Izin Usaha Disorot, Komitmen Lingkungan Pemkab Bogor Dipertanyakan

GREENMIND, Jakarta – Komitmen Pemerintah Kabupaten (Pemkab) Bogor dalam menjaga kelestarian lingkungan kembali menjadi sorotan publik. Hal ini menyusul permintaan tegas dari Kementerian Lingkungan Hidup dan Kehutanan (KLHK) yang meminta pencabutan persetujuan lingkungan terhadap delapan usaha yang beroperasi di kawasan Puncak, Kabupaten Bogor.


Langkah KLHK ini dilakukan setelah hasil verifikasi lapangan menunjukkan adanya pelanggaran serius terhadap tata kelola lingkungan. Beberapa usaha diketahui membangun fasilitas komersial seperti hotel dan restoran di atas lahan Hak Guna Usaha (HGU) milik PTPN I Regional 2. Bahkan, sejumlah bangunan berada di kawasan konservasi Taman Nasional Gunung Gede Pangrango (TNGGP).

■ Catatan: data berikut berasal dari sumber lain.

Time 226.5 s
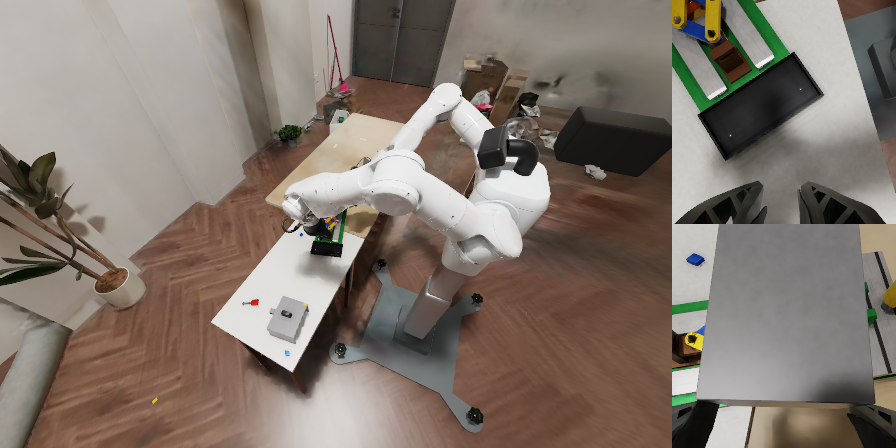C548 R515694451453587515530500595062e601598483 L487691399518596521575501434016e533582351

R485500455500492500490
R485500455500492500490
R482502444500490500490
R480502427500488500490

“Kami telah menyampaikan permintaan resmi kepada Bupati Bogor untuk mencabut izin lingkungan delapan usaha tersebut. Kami beri waktu 30 hari sejak surat diterbitkan,” ujar Sekretaris Utama KLHK, Rosa Vivien Ratnawati, dalam konferensi pers di Jakarta, Rabu (16/7), seperti dilansir Antara.


Adapun delapan badan usaha yang disorot yakni PT Pinus Foresta Indonesia, PT Jelajah Handal Lintasan (JSI Resort), PT Jaswita Lestari Jaya, PT Eigerindo Multi Produk Industri, PT Karunia Puncak Wisata, CV Pesona Indah Nusantara, PT Bumi Nini Pangan Indonesia, dan PT Pancawati Agro.

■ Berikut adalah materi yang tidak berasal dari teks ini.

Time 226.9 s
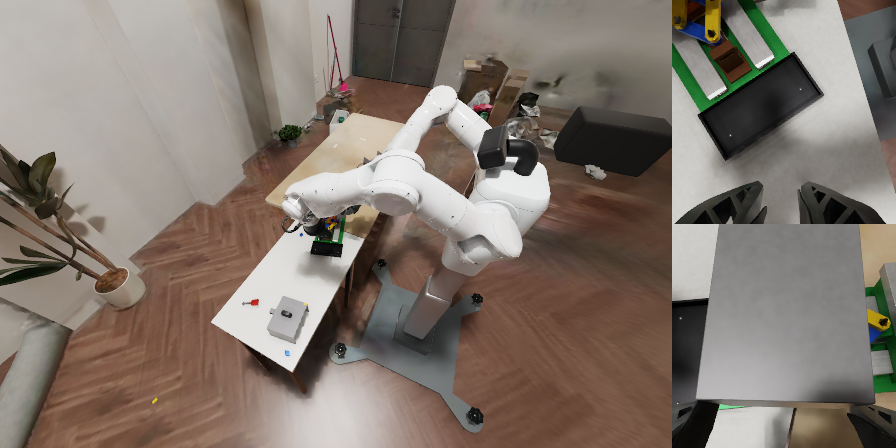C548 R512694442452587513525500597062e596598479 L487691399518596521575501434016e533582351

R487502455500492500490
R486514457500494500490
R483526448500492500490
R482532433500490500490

Menurut KLHK, aktivitas pembangunan dan pengoperasian usaha di kawasan hulu Daerah Aliran Sungai (DAS) Ciliwung dan Cisadane tersebut menyebabkan alih fungsi lahan secara masif, melanggar prosedur Analisis Dampak Lingkungan (AMDAL), serta memperparah kerusakan ekosistem.

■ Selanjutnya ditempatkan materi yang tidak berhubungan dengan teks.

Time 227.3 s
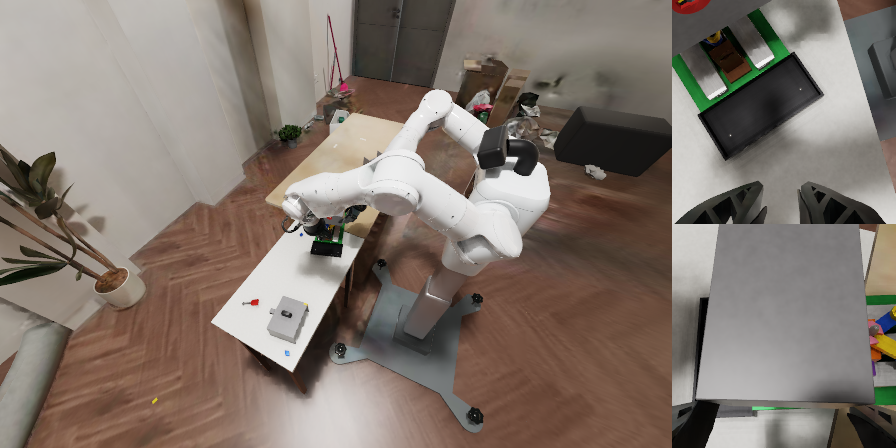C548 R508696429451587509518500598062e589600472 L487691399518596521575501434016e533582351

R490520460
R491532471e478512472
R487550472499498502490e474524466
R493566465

Direktur Jenderal Planologi Kehutanan dan Tata Lingkungan KLHK, Hanif Faisol Nurofiq, menyampaikan bahwa kerusakan lingkungan yang terjadi di kawasan hulu berdampak langsung pada meningkatnya risiko bencana hidrometeorologi seperti banjir dan longsor di wilayah hilir, termasuk Jakarta, Depok, dan Bekasi.


“Penataan ruang di kawasan hulu yang tidak sesuai fungsi ekologisnya akan membawa dampak besar bagi masyarakat hilir. Oleh karena itu, tindakan tegas harus diambil,” ujar Hanif seperti dikutip dari Katadata.


Sebagai tindak lanjut, KLHK juga menjatuhkan sanksi administratif kepada 21 usaha di kawasan Puncak. Sanksi tersebut meliputi perintah penghentian operasional, pembongkaran bangunan, hingga kewajiban pemulihan fungsi lingkungan sesuai Peraturan Pemerintah (PP) Nomor 22 Tahun 2021.
Data Badan Nasional Penanggulangan Bencana (BNPB) mencatat bahwa banjir yang terjadi pada Maret dan Juli 2025 di wilayah hilir telah menelan korban jiwa, dengan sedikitnya tiga orang meninggal dunia dan satu orang masih hilang.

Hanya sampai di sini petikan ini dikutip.